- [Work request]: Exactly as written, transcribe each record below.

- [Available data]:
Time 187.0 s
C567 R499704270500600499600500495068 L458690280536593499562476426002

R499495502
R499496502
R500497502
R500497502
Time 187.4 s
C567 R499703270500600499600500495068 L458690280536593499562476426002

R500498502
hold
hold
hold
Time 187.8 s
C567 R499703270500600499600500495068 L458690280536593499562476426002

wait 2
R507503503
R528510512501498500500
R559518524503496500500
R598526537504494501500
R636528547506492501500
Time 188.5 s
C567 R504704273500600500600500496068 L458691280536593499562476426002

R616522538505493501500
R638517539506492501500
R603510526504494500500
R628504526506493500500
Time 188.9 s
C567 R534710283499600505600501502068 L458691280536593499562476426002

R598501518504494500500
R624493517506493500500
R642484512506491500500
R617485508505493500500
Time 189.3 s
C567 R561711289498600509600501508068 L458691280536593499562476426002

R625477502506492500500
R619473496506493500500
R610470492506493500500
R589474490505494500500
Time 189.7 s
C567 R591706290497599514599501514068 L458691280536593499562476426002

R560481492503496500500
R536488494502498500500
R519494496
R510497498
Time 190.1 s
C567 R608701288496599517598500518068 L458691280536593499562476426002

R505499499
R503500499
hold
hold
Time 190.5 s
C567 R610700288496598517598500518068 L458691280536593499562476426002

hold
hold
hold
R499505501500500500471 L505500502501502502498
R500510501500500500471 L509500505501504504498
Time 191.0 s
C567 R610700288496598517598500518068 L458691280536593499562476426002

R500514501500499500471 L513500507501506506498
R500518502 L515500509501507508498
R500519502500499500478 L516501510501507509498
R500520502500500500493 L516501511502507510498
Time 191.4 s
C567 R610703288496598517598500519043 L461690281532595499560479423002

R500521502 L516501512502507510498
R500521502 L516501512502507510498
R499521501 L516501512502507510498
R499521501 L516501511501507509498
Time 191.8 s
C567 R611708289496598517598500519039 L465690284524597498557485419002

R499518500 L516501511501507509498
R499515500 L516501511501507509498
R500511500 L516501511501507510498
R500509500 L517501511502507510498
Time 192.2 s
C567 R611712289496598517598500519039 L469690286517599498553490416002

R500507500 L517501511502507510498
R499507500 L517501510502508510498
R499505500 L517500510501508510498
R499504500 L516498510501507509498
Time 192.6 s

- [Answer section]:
Time 187.0 s
C567 R499704270500600499600500495068 L458690280536593499562476426002

R499495502
R499496502
R500497502
R500497502
Time 187.4 s
C567 R499703270500600499600500495068 L458690280536593499562476426002

R500498502
hold
hold
hold
Time 187.8 s
C567 R499703270500600499600500495068 L458690280536593499562476426002

wait 2
R507503503
R528510512501498500500
R559518524503496500500
R598526537504494501500
R636528547506492501500
Time 188.5 s
C567 R504704273500600500600500496068 L458691280536593499562476426002

R616522538505493501500
R638517539506492501500
R603510526504494500500
R628504526506493500500
Time 188.9 s
C567 R534710283499600505600501502068 L458691280536593499562476426002

R598501518504494500500
R624493517506493500500
R642484512506491500500
R617485508505493500500
Time 189.3 s
C567 R561711289498600509600501508068 L458691280536593499562476426002

R625477502506492500500
R619473496506493500500
R610470492506493500500
R589474490505494500500
Time 189.7 s
C567 R591706290497599514599501514068 L458691280536593499562476426002

R560481492503496500500
R536488494502498500500
R519494496
R510497498
Time 190.1 s
C567 R608701288496599517598500518068 L458691280536593499562476426002

R505499499
R503500499
hold
hold
Time 190.5 s
C567 R610700288496598517598500518068 L458691280536593499562476426002

hold
hold
hold
R499505501500500500471 L505500502501502502498
R500510501500500500471 L509500505501504504498
Time 191.0 s
C567 R610700288496598517598500518068 L458691280536593499562476426002

R500514501500499500471 L513500507501506506498
R500518502 L515500509501507508498
R500519502500499500478 L516501510501507509498
R500520502500500500493 L516501511502507510498
Time 191.4 s
C567 R610703288496598517598500519043 L461690281532595499560479423002

R500521502 L516501512502507510498
R500521502 L516501512502507510498
R499521501 L516501512502507510498
R499521501 L516501511501507509498
Time 191.8 s
C567 R611708289496598517598500519039 L465690284524597498557485419002

R499518500 L516501511501507509498
R499515500 L516501511501507509498
R500511500 L516501511501507510498
R500509500 L517501511502507510498
Time 192.2 s
C567 R611712289496598517598500519039 L469690286517599498553490416002

R500507500 L517501511502507510498
R499507500 L517501510502508510498
R499505500 L517500510501508510498
R499504500 L516498510501507509498
Time 192.6 s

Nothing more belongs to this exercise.